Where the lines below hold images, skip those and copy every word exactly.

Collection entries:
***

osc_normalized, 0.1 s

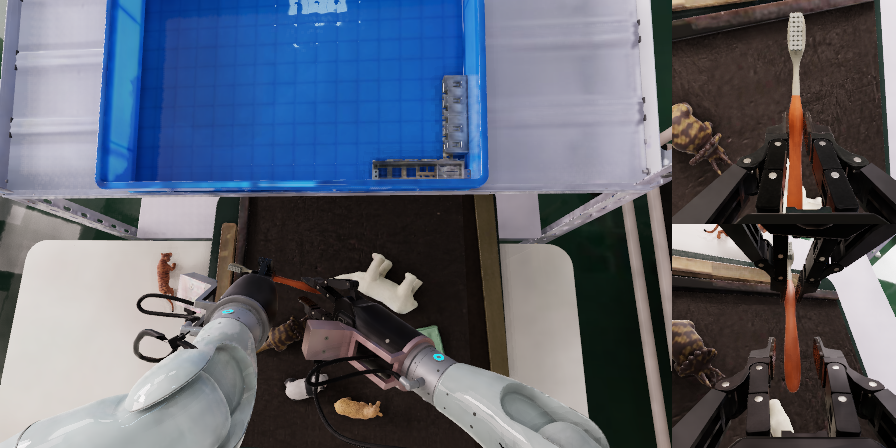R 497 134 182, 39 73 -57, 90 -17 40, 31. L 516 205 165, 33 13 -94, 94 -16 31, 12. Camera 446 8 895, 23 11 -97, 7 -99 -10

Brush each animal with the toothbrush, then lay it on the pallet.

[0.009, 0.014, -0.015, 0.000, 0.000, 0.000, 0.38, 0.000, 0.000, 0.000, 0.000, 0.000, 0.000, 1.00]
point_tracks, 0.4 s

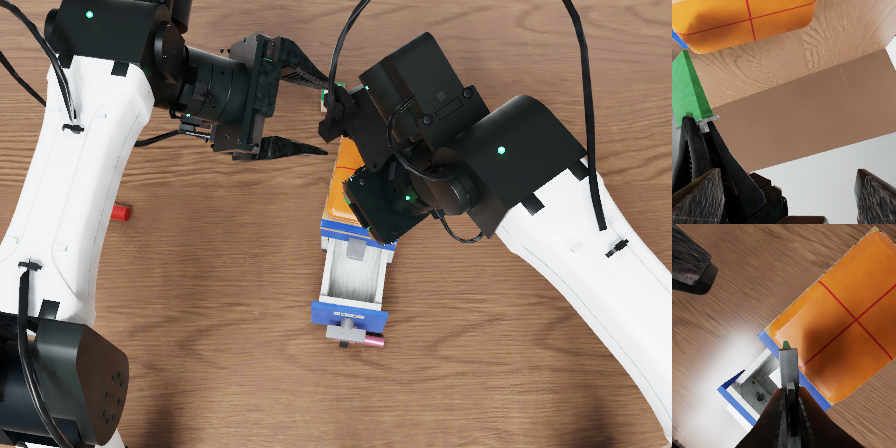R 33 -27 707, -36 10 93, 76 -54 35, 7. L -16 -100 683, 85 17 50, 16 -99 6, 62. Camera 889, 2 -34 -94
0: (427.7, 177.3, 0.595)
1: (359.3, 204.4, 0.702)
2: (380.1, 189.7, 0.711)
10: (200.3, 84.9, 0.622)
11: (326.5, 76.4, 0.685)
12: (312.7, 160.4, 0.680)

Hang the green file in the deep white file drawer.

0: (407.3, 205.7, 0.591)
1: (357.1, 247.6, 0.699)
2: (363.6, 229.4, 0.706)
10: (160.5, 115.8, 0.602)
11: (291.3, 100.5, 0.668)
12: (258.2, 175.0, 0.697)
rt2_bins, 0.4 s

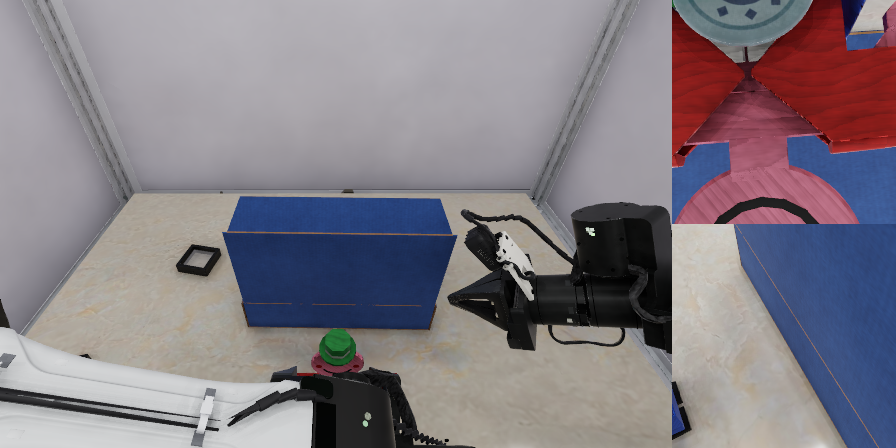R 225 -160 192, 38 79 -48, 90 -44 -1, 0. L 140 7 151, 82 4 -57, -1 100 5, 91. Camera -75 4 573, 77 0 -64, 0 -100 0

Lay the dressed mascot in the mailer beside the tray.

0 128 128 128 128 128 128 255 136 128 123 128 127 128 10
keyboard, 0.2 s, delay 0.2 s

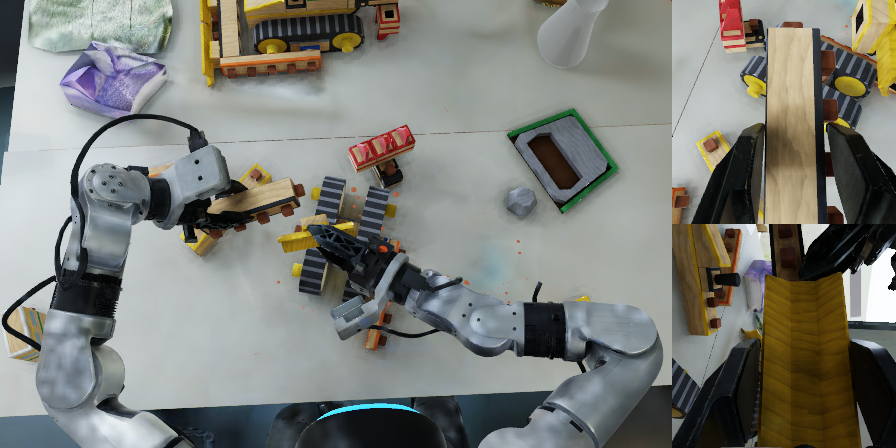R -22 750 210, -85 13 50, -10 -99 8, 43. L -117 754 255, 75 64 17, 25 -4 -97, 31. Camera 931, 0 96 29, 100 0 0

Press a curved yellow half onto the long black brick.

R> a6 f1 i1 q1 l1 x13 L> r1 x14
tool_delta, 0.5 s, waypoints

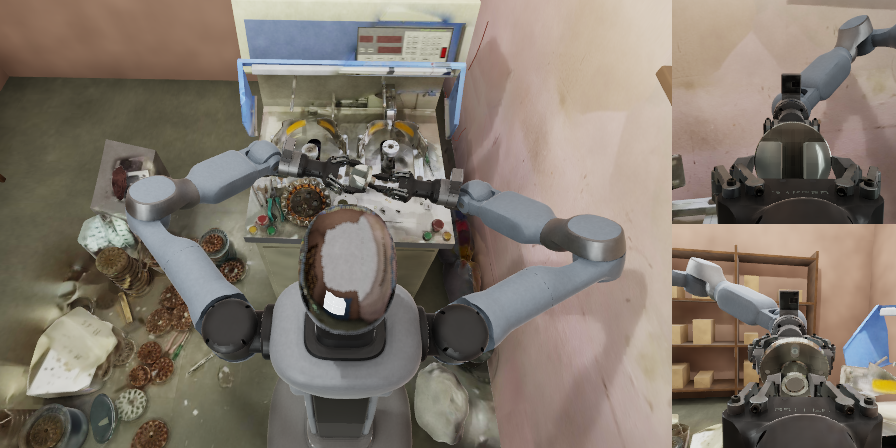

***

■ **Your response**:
osc_normalized, 0.1 s

R 497 134 182, 39 73 -57, 90 -17 40, 31. L 516 205 165, 33 13 -94, 94 -16 31, 12. Camera 446 8 895, 23 11 -97, 7 -99 -10

Brush each animal with the toothbrush, then lay it on the pallet.

[0.009, 0.014, -0.015, 0.000, 0.000, 0.000, 0.38, 0.000, 0.000, 0.000, 0.000, 0.000, 0.000, 1.00]
point_tracks, 0.4 s

R 33 -27 707, -36 10 93, 76 -54 35, 7. L -16 -100 683, 85 17 50, 16 -99 6, 62. Camera 889, 2 -34 -94
0: (427.7, 177.3, 0.595)
1: (359.3, 204.4, 0.702)
2: (380.1, 189.7, 0.711)
10: (200.3, 84.9, 0.622)
11: (326.5, 76.4, 0.685)
12: (312.7, 160.4, 0.680)

Hang the green file in the deep white file drawer.

0: (407.3, 205.7, 0.591)
1: (357.1, 247.6, 0.699)
2: (363.6, 229.4, 0.706)
10: (160.5, 115.8, 0.602)
11: (291.3, 100.5, 0.668)
12: (258.2, 175.0, 0.697)
rt2_bins, 0.4 s

R 225 -160 192, 38 79 -48, 90 -44 -1, 0. L 140 7 151, 82 4 -57, -1 100 5, 91. Camera -75 4 573, 77 0 -64, 0 -100 0

Lay the dressed mascot in the mailer beside the tray.

0 128 128 128 128 128 128 255 136 128 123 128 127 128 10
keyboard, 0.2 s, delay 0.2 s

R -22 750 210, -85 13 50, -10 -99 8, 43. L -117 754 255, 75 64 17, 25 -4 -97, 31. Camera 931, 0 96 29, 100 0 0

Press a curved yellow half onto the long black brick.

R> a6 f1 i1 q1 l1 x13 L> r1 x14
tool_delta, 0.5 s, waypoints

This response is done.